Tim Bousquet spent the week at the Mass Casualty Commission where RCMP Commissioner Brenda Lucki was testifying over two days of the inquiry. Bousquet said he realized Lucki has no understanding of the police response to the events unfolding in Portapique the night of April 18, 2020. “There are three possible responses to this,” Bousquet wrote. “There can be a peasants’ revolt against the RCMP, or Lucki can resign, or the prime minister can remove her. In any case, Lucki must go.”
Yvette d’Entremont interviewed Kathryn Stone, whose research found that climate change disproportionately affects women and their mental health. Stone told d’Entremont that in order to ensure women’s health and safety, there’s “a clear need” for climate policies on adaptation and mitigation that reflect the unique needs of women. “The climate movement has been really disproportionately white and male for a really long time, and that needs to change.” Stone said.
Matthew Byard interviewed Renise Robichaud, a social work student at the Université de Moncton, who wants to interview Black mothers about their experiences with the child welfare system and the Department of Community Services. Robichaud told Byard there’s no local data on Black mothers’ experiences, and she’s hoping by starting to collect that data, it’ll inspire higher-ups to do the same.
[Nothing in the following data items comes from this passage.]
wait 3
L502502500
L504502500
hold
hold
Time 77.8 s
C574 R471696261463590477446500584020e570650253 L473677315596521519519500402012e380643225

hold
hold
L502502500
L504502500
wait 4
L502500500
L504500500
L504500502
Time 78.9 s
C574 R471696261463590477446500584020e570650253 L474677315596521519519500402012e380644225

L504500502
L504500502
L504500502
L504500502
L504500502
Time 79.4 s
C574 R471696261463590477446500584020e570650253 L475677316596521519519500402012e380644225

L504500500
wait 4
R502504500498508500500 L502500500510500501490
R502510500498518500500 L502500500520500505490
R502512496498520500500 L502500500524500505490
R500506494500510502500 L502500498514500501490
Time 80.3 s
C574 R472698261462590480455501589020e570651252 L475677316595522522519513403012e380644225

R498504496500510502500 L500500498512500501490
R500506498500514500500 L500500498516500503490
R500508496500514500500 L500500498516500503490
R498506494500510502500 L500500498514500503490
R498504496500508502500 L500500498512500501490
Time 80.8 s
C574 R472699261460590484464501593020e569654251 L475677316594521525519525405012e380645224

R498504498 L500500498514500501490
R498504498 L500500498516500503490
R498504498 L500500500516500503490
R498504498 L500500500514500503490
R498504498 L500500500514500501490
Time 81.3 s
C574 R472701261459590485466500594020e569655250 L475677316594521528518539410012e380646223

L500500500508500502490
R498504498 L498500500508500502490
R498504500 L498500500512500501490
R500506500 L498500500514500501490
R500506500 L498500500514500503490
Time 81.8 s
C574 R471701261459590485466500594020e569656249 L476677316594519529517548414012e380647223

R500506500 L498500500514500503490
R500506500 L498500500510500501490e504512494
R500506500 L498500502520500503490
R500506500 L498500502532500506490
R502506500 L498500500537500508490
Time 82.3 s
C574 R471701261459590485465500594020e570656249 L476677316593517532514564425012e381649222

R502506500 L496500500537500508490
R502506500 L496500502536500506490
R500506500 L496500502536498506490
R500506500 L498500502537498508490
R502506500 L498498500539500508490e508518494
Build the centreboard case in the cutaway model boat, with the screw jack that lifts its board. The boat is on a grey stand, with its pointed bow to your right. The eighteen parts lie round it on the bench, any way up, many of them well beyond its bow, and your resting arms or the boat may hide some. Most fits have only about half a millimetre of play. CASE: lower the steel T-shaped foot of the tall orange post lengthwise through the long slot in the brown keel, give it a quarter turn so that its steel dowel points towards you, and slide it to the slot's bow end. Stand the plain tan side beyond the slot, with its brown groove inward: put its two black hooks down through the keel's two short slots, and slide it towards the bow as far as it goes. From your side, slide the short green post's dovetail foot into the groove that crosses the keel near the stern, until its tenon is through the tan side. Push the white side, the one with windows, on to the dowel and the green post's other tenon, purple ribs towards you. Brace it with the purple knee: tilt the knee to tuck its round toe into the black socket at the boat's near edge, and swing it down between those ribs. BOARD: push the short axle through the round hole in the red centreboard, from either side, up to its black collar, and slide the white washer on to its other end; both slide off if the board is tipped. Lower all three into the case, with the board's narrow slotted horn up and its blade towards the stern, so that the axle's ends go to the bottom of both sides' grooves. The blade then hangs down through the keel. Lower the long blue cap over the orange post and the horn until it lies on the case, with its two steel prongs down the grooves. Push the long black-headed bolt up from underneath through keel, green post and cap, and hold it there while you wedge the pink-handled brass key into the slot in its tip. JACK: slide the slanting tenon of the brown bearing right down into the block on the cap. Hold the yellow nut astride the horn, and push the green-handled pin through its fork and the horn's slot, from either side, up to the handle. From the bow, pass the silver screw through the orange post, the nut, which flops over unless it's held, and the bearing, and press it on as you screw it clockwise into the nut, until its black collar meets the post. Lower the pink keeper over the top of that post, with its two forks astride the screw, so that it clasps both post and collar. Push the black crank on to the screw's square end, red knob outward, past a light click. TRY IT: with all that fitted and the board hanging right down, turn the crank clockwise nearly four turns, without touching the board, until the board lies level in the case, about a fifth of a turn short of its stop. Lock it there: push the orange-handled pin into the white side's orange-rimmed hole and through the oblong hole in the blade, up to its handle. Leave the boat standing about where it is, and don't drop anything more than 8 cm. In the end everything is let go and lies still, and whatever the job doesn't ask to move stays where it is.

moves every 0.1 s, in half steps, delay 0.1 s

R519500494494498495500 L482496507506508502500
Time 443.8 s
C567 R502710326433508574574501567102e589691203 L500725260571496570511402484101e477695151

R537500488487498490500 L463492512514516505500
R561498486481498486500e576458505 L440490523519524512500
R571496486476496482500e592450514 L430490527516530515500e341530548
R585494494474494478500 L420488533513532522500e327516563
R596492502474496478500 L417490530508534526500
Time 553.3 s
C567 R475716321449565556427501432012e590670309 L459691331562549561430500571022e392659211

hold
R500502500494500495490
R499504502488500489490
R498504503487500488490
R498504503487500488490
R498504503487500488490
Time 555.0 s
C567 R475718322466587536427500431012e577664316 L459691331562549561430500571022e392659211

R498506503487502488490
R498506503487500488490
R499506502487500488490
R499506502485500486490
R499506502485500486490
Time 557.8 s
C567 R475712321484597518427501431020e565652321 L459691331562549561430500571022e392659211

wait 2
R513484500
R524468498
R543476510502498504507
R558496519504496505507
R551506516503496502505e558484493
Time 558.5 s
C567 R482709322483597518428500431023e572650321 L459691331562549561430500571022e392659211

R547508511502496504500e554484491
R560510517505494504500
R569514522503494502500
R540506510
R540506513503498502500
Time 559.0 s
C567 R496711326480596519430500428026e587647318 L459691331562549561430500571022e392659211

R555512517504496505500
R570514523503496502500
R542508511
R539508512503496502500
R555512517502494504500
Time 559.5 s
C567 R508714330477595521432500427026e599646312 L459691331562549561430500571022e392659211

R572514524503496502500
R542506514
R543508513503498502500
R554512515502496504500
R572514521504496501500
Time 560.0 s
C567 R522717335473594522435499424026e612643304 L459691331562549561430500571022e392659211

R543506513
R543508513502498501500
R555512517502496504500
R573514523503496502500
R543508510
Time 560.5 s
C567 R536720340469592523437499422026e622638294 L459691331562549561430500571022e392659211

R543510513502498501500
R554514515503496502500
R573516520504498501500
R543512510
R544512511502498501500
Coun. Tony Mancini brought a motion to Halifax regional council’s Transportation Standing Committee’s meeting where he asked for a staff report “that outlines opportunities and challenges related to public safety in the Halifax Transit system and options to mitigate these challenges.” Mancini brought up the idea of having Halifax Regional Police officers on some of Halifax Transit buses and at terminals. “And don’t get excited, folks on Twitter,” he said.
Friday, August 26
“Silly,” “completely stupid,” and “offensive” are just some of the words Philip Moscovitch heard from vendors and customers when he asked them about the province’s new Nova Scotia Loyal program that launched last week. Moscovitch found out what the program is missing. He spoke with Alison Lynes, a marketing coordinator with the Brewery Market, who said the program is good-hearted but misses the mark: “We do want people to buy local and I’m glad people are thinking about it. But the way that this program is structured doesn’t make any sense.”
2. Morning File: Don’t call the cops on people simply because they don’t meet your standards of social behaviour
Tim Bousquet wrote about his experiences taking the bus. Sure, there were “incidents”, he said, that weren’t really that bad. “A few times, I’ve told some asshole rider to shut the fuck up. Twice, I’ve positioned myself between a woman and someone acting inappropriately towards her, and that was the end of it,” he wrote. Does that mean there should be cops on the bus? His suggestion: “Maybe try speaking with people, or just ignoring them.”
Yvette d’Entremont attended a media conference where chief medical officer Dr. Robert Strang asked Nova Scotians to continue to take COVID-19 seriously. “I am concerned that over the past few months we have collectively become too complacent and unconcerned about COVID,” Strang told reporters. “Surely we are not where we were in 2020 or 2021 or even last spring, but COVID is still a significant issue that requires our collective attention and action.”
A note from Iris the Amazing and Suzanne Rent:
This is our last Weekend File! Iris and I have put together 60 of these Weekend Files since we started in 2021. But don’t worry: we have something in the works to help you catch up on articles you may have missed through the week. We’ll keep you posted!